Reasonably qualified by education training or experience

What does ‘reasonably qualified by education training or experience’ mean?
When is a person ‘reasonably qualified’ from their prior ‘education training or experience’?

Another recent important case from the NSW Court of Appeal is Birdsall v Motor Traders Association of Australia Superannuation Fund [2015] NSW CA 104; Basten Meagher & Gleeson JJA. This is a majority decision on an appeal from decision of Justice Hallen. MTAA was the superannuation fund Trustee and the insurer is MetLife.

This case serves as an example of what it means, despite an injury stopping a worker from doing his normal job, to still be qualified for work, by reason of the workers prior education, training or experience.

The definition [39] under consideration in the case is typical. In Mr Birdsall’s case the definition in the superannuation deed, required to be satisfied to get the TPD benefit,

“As a result of injury or illness, he/ she has been unable to work for an initial period of six consecutive months and in our opinion is incapacitated to such an extent as to render the insured person unlikely ever to engage in or work for reward in any occupation or work for which the insured person is reasonably capable of performing by reason of education, training or experience.”

Mr Birdsall lost his case before Hallen J and lodged an appeal.

The Court Appeal unanimously accepted that the plaintiff was incapacitated for his usual job as a diesel mechanic. He had suffered injury to the right wrist and a hyperextension whilst lifting a heavy gearbox.

However the appeals court did not consider Mr Birdsall so incapacitated as to render him “unlikely ever to engage or work for reward in any occupation for which Mr Birdsall was capable of performing having regard to his “education training or experience”.

The Court of Appeal referred to the case of Dargan, an important joint judgment of the NSW Court of Appeal which confirmed that after receiving an injury a modest amount of retraining, if the training does not change the character of the work for which the injured person was already fitted, would enable the injured person to use existing skills to pursue similar work [72].

In Dargan an injured truck driver completed a short taxi driver’s licence course, and was considered not to be TPD as this short taxi course fitted him for work for which he was already suited, that is, from his prior experience as a truck driver. In other words Mr Dargan’s retraining was both minimal and he would also be using his existing road skills.

In his evidence, [69] Mr Birdsall had said that he knew how to use a computer, and that a short course at TAFE would give him some suitable training. He also agreed in his evidence that he could learn how to use a cash register. This was considered minimal retraining similar to that of Mr Dargan’s three day taxi drivers course.

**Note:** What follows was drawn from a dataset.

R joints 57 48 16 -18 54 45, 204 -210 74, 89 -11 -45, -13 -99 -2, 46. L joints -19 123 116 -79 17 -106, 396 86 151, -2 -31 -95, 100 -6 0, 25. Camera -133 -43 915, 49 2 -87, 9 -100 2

In addition to the evidence of the Plaintiff, MetLife’s expert medical opinion, from Dr Keller, was that Mr Birdsall was functionally able to do auto trade office type jobs. A vocational assessment conducted by Ms Atteya for the insurer also concluded that Mr Birdsall had some transferable skills to allow him to work in customer service, sales or as a sales representative within the automotive trade.

The Court of Appeal concluded that Mr Birdsall was qualified or fitted for several jobs subject to some short retraining. The jobs were all in the auto trade. The jobs included motor vehicle parts interpreter; sales assistant, customer service/advisory and a sales representative.

The decision of the Court of Appeal was stated as [77]:

“I agree with the primary judge’s conclusion that the need for this further training did not mean that the appellant was not already reasonably capable of performing the roles to which it was directed”.

“The expression “reasonably capable” recognises the reality that a person may have to undertake specific training or certification to enable him or her to engage in particular employment for which he or she is otherwise qualified by education, training or experience. That training or certification may be available in the form of a TAFE or other certification course or from the employer.”

The Court of Appeal stated again in Birdsall the contrasting position. By way of contrast, for example, significant retraining, perhaps a University Degree of say three years and into a brand new area of experience is quite different. A leading case on the contrasting position was delivered by Justice Brereton in Halloran. In Mr Birdsall’s case the Court said [79]

“Mr Dargan’s position was clearly different from that of Mr Halloran”; Dargan [39]-[41]

The conclusion from Mr Birdsall’s case is that, even though there is an injury sufficient to stop a worker from doing his normal job, if some modest short term retraining is available, and that builds on existing skills or experience, then the worker will not be TPD.